It is known that any monomial ordering can be represented by a matrix 
$M$ in $GL(n,R)$,
but, of course, only integer coefficients are of relevance in
practice.

Global orderings are well orderings (i.e.,  \hbox{$1 < x_i$} for each variable
$x_i$), local orderings satisfy $1 > x_i$ for each variable.   If some variables are ordered globally and others locally we
call it a mixed ordering.   Local or mixed orderings are not well orderings.

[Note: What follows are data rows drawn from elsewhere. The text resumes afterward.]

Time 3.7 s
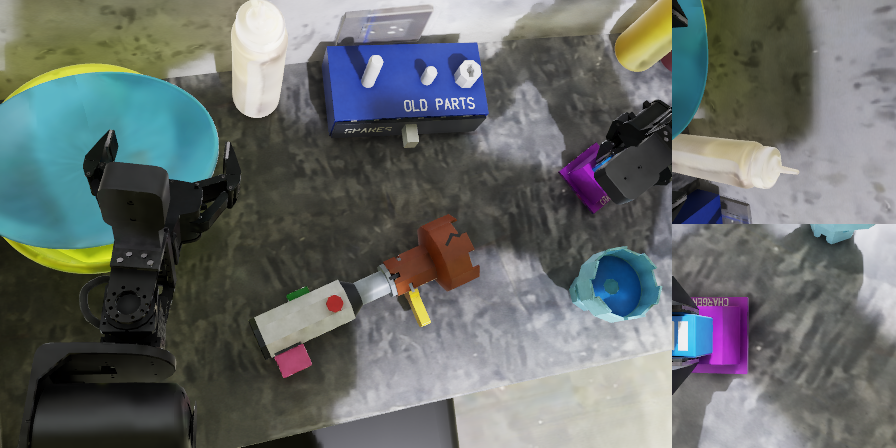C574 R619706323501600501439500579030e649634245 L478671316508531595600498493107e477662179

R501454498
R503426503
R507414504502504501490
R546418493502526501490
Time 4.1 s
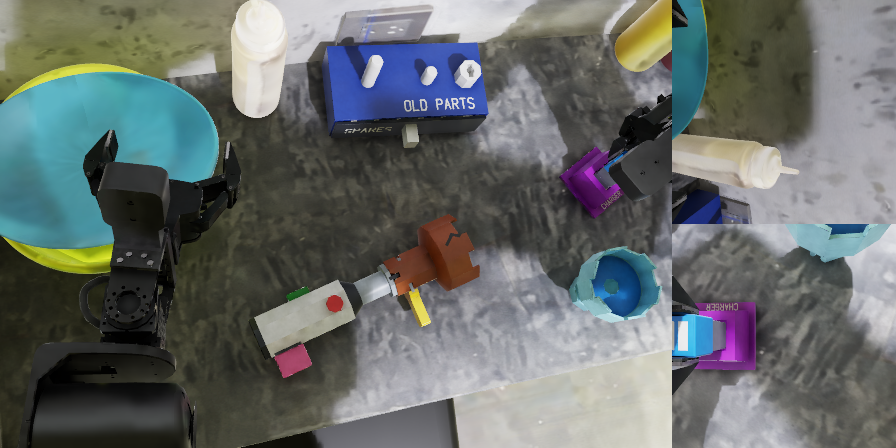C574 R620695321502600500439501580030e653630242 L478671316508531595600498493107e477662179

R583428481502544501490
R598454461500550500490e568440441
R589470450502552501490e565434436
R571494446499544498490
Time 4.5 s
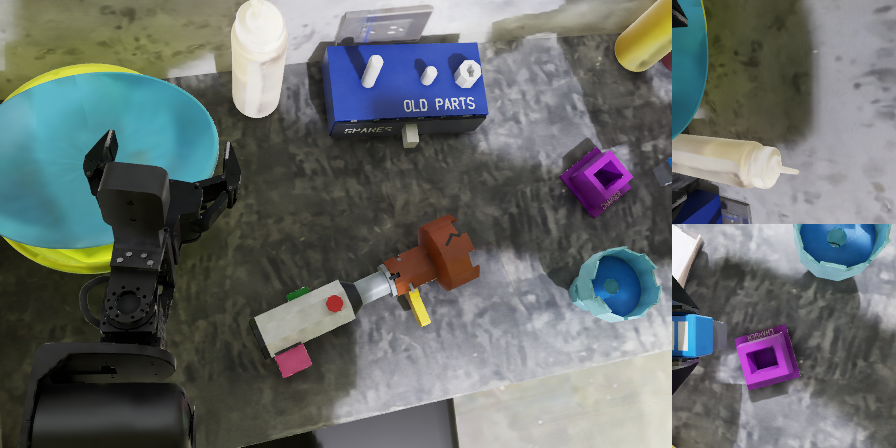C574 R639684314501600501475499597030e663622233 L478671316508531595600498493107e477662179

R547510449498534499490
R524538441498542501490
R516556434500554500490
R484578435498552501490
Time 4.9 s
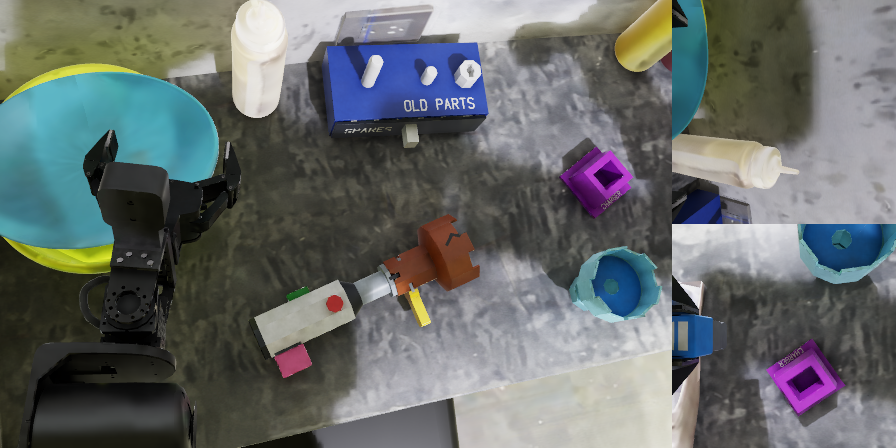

Let $K$ be the ground field, \hbox{$x = (x_1, \ldots, x_n)$} the
variables and $<$ a monomial ordering, then Loc $K[x]$ denotes the
localization of $K[x]$ with respect to the multiplicatively closed set $$\{1 +
g \mid g = 0 \hbox{ or } g \in K[x]\backslash \{0\} \hbox{ and }L(g) <
1\}.$$   Here, $L(g)$ 
denotes the leading monomial of $g$, i.e., the biggest monomial of $g$ with
respect to $<$.   The result of any computation which uses standard basis
computations has to be interpreted in Loc $K[x]$.

Note that the definition of a ring includes the definition of its
monomial ordering (see 
Rings and orderings). SINGULAR offers the monomial orderings
described in the following sections.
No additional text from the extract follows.